Argenti predicts that workers who thrive will be the most willing to adapt.

Companies will do this more and more prioritize employees who are “capable of having the curiosity to rethink their experience,” according to Argenti.

“If you’re an expert but want to stick to your old habits, you’re going to be less effective than someone who may be a little less expert but is willing to question their own everyday habits,” he said. “It’s a new world.

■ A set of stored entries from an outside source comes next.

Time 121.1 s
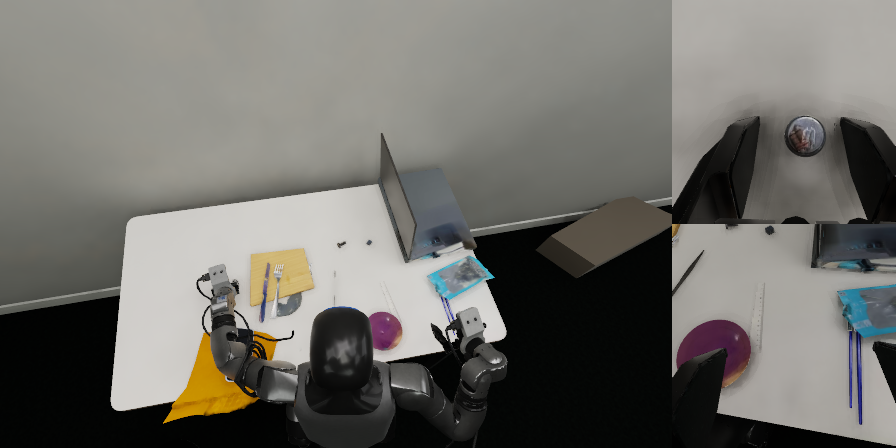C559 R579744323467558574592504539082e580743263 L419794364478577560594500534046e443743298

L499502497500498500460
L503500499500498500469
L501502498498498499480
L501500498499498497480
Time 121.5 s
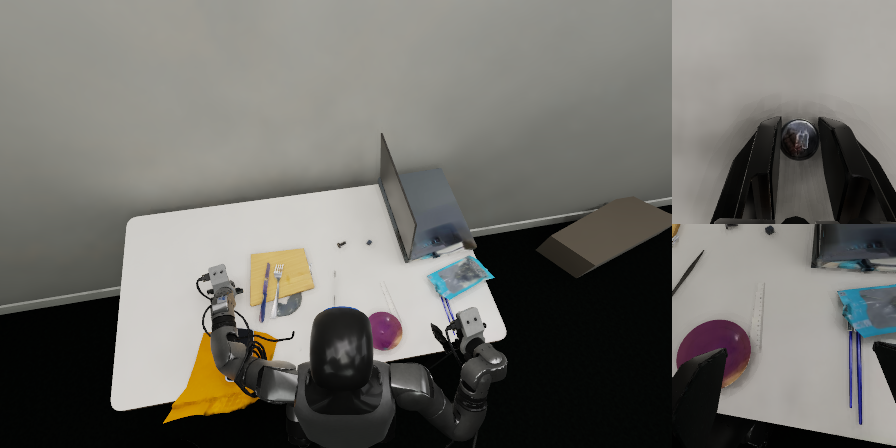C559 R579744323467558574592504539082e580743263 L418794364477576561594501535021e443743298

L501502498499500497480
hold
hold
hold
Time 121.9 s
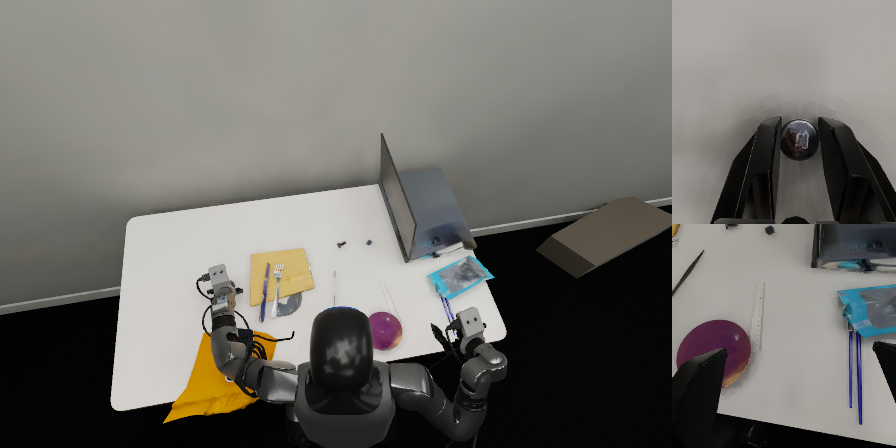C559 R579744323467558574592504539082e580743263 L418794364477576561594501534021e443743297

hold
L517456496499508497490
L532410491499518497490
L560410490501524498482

It’s like going from no computers to computers … you have to learn to do things differently.”

Large sector associations will emerge

Argenti foresees the development of large-scale strategic partnerships in the AI ​​sector.

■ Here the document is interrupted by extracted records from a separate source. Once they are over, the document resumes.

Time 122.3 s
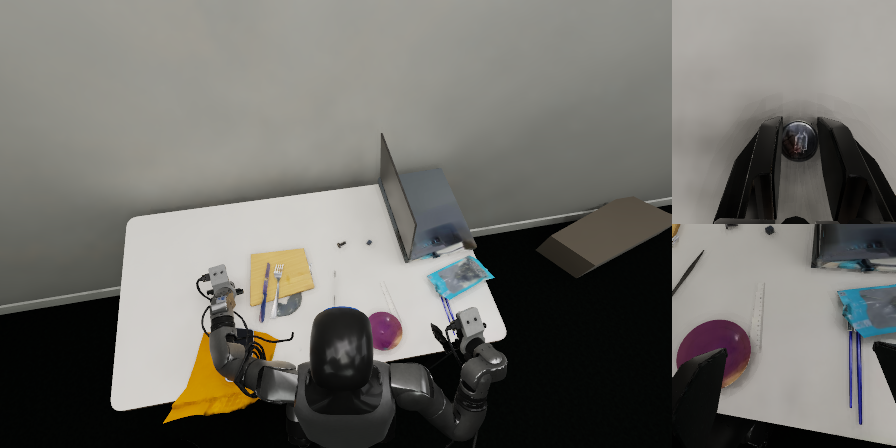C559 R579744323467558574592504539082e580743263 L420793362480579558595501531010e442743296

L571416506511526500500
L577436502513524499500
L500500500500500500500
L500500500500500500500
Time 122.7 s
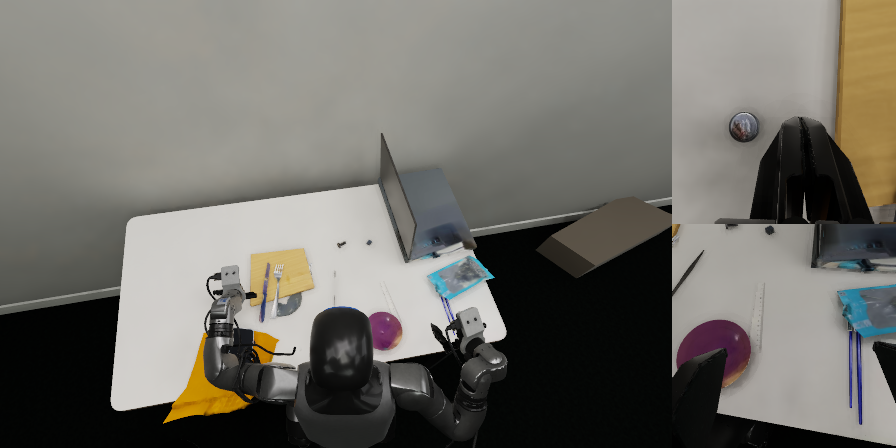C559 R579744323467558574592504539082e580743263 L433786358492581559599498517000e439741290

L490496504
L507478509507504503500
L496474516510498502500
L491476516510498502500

“AI is going to be a game of scale, and there’s going to be a network effect of very large collaborations that are going to be formed,” Argenti said.

These “strategic alliances” will reshape the industry and create a winner-takes-all dynamic.

The AI ​​race will intensify between the US and China

Argenti predicts that 2026 will intensify the global AI race. (Aly Song/Reuters)

Argenti predicts that 2026 will intensify the global AI race, which is increasingly focused on competition between the US and China.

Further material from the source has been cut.